Sejong Focus

Seeking for a New Type of Korea-China Cooperation in the COVID-19 Outbreak

Date 2020-04-17 View 1,901

Seeking for a New Type of Korea-China Cooperation in the COVID-19 Outbreak

 

 

 

Dr. CHUNG Jae-hung

Research Fellow,

The Sejong Institute

jameschung@sejong.org

 

 

English Abstract

 

Since the beginning of 2020, the Coronavirus Disease 2019 (officially named COVID-19) that originated in Hubei, Wuhan, has been spreading throughout the entire globe at an extremely rapid pace. The first confirmed case in Wuhan was reported on December 12, 2019. In less than two months, an approximate number of confirmed cases in People’s Republic of China alone reached 10,000. Soon the virus rapidly spread around the world. Within four months, there came 1 million confirmed cases and 70,000 deaths. Such phenomenon led the World Health Organization (WHO) to declare COVID-19 a global pandemic and demand all countries of the world to take active (counter)measures. In the wake of COVID-19, a considerable number of countries are more likely to focus on domestic affairs than on global issues, independently cope with difficulties, and develop an inward-looking approach. The tension between the U.S. and China is more likely to abate, and the movements of various, multilateral, regional cooperations and European unity are more likely to lose their momentum.

 

Meanwhile, COVID-19 poses another challenge to China, which was already in a predicament at home and abroad with the U.S.-China trade war that went full-swing since last year, Hong Kong’s democratization protests, and Taiwan’s re-election of President Tsai Ing-wen.
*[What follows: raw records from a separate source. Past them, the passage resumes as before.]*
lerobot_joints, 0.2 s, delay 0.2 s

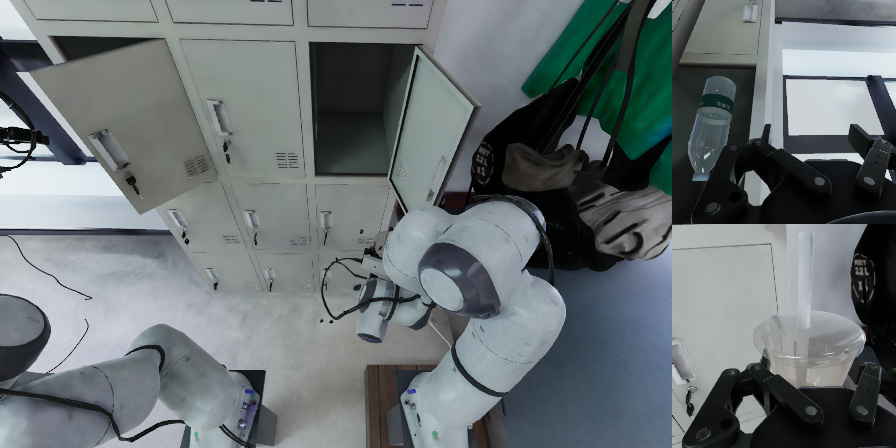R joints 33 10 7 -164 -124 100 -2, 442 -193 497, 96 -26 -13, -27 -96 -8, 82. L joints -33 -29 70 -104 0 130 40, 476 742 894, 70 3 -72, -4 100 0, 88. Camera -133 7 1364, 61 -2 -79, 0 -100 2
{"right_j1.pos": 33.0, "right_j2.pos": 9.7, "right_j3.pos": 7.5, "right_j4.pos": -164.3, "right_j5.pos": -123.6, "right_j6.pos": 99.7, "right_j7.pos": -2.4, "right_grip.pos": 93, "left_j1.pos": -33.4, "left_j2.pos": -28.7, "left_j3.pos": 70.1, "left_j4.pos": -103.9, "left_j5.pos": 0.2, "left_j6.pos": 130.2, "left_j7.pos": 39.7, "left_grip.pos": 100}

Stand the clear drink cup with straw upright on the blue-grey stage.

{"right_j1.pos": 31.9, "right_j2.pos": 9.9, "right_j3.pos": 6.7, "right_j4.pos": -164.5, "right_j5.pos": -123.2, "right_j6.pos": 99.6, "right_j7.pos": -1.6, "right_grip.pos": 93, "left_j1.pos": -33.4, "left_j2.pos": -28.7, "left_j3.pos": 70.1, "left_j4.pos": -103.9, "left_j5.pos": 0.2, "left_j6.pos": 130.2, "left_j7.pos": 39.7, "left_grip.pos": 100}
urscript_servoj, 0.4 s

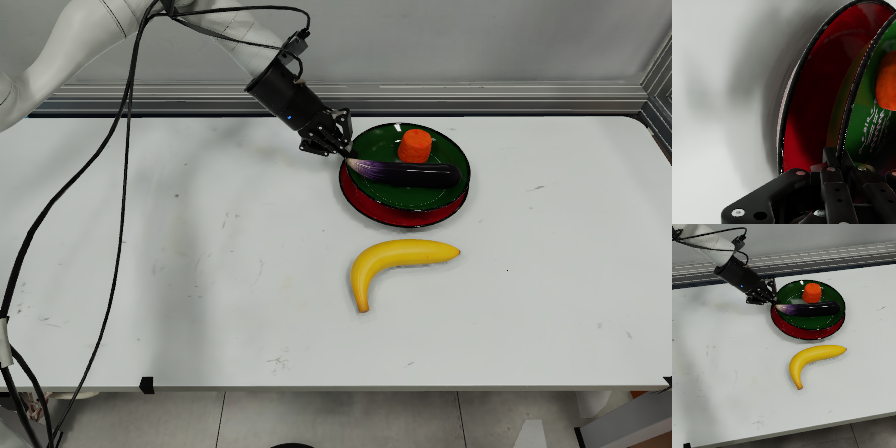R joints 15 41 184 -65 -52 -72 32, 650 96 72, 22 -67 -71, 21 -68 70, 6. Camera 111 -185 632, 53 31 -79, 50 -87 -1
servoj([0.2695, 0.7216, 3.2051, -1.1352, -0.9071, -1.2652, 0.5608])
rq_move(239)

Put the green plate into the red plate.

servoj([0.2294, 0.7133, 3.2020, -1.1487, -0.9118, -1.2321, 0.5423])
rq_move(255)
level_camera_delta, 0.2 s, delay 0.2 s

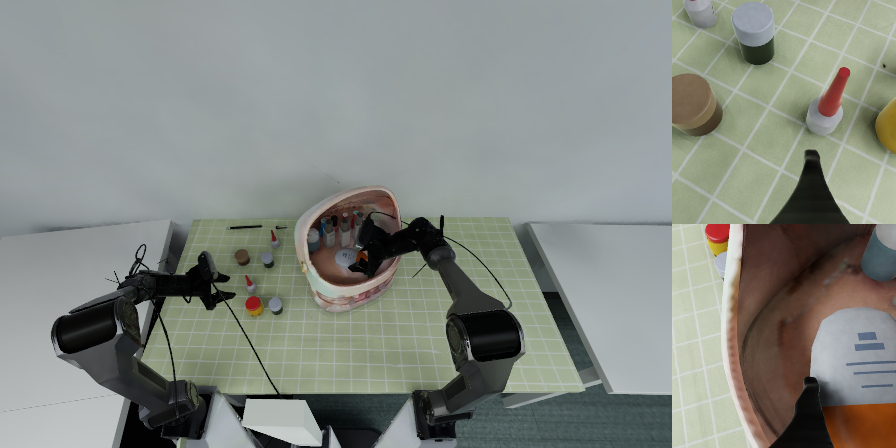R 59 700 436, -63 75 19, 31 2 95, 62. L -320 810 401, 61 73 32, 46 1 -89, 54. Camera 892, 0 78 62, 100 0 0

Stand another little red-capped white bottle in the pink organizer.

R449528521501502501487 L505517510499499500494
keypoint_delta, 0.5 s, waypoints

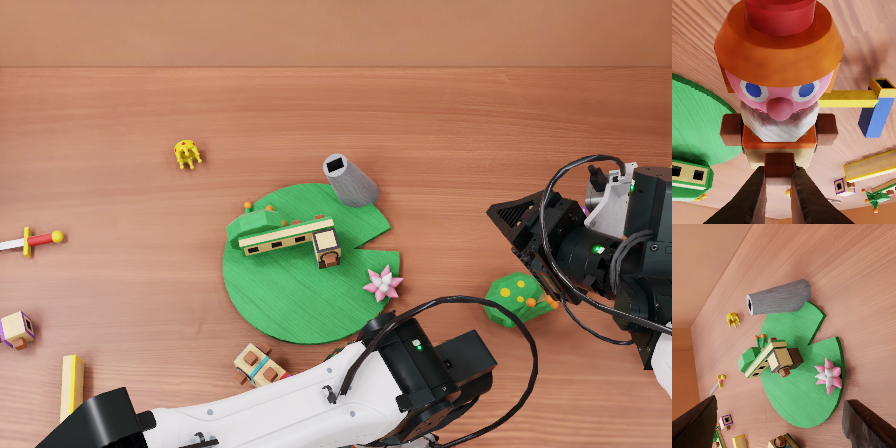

China is expected henceforth to actively seek an international, joint response with South Korea, Russia, Italy, Iran, and other countries suffering from COVID-19 through coordinating quarantine, sending medical staff, and supplying emergency relief goods (mask, preventative aid, etc.) and serve a sharp contrast to the Trump administration’s America Firsterism.

 

COVID-19 asks for a new momentum of cooperation between South Korea and China. The cooperation between South Korea and China mainly focused on economic and personal exchanges; it now should extend to cover fields of emerging security issues such as health, medicine, and communicable-disease control. Accordingly, South Korea and China can establish a new cooperation model for multilateral security and peace in Northeast Asia when both countries principally lead in the area of security cooperation and gradually expand the participation of neighboring countries, including North Korea. To this end, both Seoul and Beijing should further improve their political communication and cooperation and seek ways to achieve peace and interdependence in Northeast Asia in the wake of COVID-19.